The Last Black Man in San Francisco

What an absolutely strange and sublime film, taking shape as more of a spiritual poem than a traditional story. The movie tackles issues on racism but seems to be retreating from externalizing frustrations onto macro systems and focusing its attention on identity, and the draw to hold on to tangible symbols of said identity in nostalgia, securing ownership of constructions that were built by effort and for memories, especially for African-Americans who’ve had most of their historical bearings erased. Our protagonist cares, but he cares about his own physical space and microsystemic community, the one that’s given him a subjective sense of meaning, and this is all that really matters. Consider the opening scene, where the two main characters chastise a man for preaching about ‘insignificant’ macro environmental concerns outside facing the ocean, in contrast to a later scene where a preaching man digs into micro-level concerns in a small church populated with seemingly the entire cast of characters. The outside space ironically feels far more claustrophobic compared to the packed room. It’s not that these ‘larger’ issues don’t matter, but they have no room in this film, and the studied life this film resembles, for they lack an emotional stake that’s already present and full with tone and passion, practically bleeding emotions. Could it be so metaphorical that the preacher is looking out to sea while our surrogate focuses on land, staying grounded and aiming his navigation to the urban physical spaces that he can try achieve some mastery within, or at least traverse freely? By meditating on the microsystems, identity through collectivist cultures is found in everyday real communities, and yet this film consistently leaves this reality to the emotional plains of dreams.

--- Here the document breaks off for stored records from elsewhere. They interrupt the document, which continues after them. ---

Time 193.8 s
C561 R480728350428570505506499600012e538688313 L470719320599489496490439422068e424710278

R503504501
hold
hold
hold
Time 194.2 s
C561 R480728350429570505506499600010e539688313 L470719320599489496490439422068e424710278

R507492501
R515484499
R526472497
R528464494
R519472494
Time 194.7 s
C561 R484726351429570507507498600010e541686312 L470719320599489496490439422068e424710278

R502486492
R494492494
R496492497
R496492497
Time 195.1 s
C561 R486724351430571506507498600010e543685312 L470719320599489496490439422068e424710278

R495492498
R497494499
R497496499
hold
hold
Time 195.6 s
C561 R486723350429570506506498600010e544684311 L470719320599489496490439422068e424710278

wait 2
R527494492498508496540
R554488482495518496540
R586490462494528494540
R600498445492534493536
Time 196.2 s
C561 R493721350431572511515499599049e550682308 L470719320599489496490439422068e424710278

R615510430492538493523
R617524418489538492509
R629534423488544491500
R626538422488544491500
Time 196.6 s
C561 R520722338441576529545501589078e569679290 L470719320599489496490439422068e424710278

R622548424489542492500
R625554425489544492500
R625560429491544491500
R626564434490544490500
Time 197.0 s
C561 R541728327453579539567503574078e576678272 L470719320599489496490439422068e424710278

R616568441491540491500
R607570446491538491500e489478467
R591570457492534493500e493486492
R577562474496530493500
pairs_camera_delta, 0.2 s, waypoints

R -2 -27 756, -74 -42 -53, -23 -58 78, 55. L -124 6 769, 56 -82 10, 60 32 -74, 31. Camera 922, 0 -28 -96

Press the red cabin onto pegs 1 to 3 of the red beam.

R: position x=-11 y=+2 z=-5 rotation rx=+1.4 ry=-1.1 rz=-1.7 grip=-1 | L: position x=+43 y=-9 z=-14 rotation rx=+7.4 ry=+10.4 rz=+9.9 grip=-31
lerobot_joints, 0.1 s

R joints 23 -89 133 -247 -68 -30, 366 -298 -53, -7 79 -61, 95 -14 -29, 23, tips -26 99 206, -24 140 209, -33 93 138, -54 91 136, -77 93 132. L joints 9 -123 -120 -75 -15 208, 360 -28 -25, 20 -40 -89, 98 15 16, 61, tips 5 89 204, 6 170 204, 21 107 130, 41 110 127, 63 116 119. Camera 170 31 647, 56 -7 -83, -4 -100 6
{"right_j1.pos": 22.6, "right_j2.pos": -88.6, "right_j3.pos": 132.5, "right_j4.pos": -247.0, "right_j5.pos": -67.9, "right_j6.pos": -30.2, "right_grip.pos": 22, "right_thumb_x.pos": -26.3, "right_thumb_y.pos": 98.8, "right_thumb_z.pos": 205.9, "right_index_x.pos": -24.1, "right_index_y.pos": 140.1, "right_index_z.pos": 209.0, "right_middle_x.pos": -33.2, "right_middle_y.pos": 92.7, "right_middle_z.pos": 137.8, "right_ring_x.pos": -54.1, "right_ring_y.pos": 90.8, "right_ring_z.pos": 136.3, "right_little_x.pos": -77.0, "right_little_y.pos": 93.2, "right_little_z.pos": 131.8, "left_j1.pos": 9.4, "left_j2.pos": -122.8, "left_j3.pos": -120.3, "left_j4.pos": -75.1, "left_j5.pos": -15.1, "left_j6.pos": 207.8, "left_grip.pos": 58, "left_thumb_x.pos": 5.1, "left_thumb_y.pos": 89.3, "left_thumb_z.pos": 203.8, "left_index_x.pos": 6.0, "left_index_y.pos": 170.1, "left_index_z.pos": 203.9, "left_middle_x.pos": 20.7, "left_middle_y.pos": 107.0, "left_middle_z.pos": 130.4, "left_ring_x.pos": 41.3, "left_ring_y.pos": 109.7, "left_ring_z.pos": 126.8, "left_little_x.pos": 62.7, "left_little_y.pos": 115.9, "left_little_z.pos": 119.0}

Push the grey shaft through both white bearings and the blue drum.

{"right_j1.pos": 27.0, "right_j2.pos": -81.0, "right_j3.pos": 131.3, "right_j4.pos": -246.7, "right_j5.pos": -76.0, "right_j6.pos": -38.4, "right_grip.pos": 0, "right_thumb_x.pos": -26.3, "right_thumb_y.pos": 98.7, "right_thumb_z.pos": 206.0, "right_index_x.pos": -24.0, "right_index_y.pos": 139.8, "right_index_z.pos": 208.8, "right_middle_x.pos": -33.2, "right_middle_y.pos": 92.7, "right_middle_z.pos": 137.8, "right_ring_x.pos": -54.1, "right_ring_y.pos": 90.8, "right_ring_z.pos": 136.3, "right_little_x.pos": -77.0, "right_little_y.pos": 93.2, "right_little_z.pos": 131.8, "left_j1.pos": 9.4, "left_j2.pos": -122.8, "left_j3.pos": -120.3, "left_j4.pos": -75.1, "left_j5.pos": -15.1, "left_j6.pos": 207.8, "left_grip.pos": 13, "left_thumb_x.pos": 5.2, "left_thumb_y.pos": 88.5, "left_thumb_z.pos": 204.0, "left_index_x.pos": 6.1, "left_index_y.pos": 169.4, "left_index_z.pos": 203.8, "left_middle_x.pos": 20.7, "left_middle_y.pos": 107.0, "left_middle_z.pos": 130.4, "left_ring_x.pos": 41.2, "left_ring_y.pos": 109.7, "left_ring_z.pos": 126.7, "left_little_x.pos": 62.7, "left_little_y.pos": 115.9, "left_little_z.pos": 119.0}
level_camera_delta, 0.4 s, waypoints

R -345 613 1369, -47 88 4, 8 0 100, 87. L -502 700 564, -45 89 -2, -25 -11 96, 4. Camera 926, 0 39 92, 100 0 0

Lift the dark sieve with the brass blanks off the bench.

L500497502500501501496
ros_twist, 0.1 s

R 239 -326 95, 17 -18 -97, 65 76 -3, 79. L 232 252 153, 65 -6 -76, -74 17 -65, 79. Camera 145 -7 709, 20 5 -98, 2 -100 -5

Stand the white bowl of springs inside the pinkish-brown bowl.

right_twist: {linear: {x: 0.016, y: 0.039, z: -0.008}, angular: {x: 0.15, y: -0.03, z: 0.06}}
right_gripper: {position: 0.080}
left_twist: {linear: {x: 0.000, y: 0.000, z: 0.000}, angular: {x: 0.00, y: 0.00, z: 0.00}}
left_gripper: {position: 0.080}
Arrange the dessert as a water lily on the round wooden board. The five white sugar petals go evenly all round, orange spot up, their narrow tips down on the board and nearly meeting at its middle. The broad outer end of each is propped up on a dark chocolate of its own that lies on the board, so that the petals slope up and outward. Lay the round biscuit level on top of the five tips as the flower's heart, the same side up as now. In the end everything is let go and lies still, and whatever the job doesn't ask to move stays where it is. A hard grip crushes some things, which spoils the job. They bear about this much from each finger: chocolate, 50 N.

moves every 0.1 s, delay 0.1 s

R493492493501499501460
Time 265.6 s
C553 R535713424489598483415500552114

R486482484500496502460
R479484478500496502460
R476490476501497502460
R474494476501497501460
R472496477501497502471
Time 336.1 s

The style and narrative choices are inventive, a standout being the hauntingly beautiful musical score that lifts this off the ground to soar amongst the clouds. Along with excellent dense performances that don’t insult the vision by spoonfeeding the intentions of the signifiers to the audience, this is one of the most powerful films I’ve seen in a long time. The energy is of the ultimate existential quest driven by pure hope and positive intentions, like the kind of dreams that exist in the warm pocket between reality and fantasy. Partly conceived by its star Jimmie Fails as a quasi-autobiographical metaphysical meditation on his own relationship to his community along physical, emotional, and spiritual lines, he achieves a kind of mastery (though perhaps not the one he expected) through coming to understand his own identity, reaching self-actualization by accepting, and embracing, a state of serenity through humility.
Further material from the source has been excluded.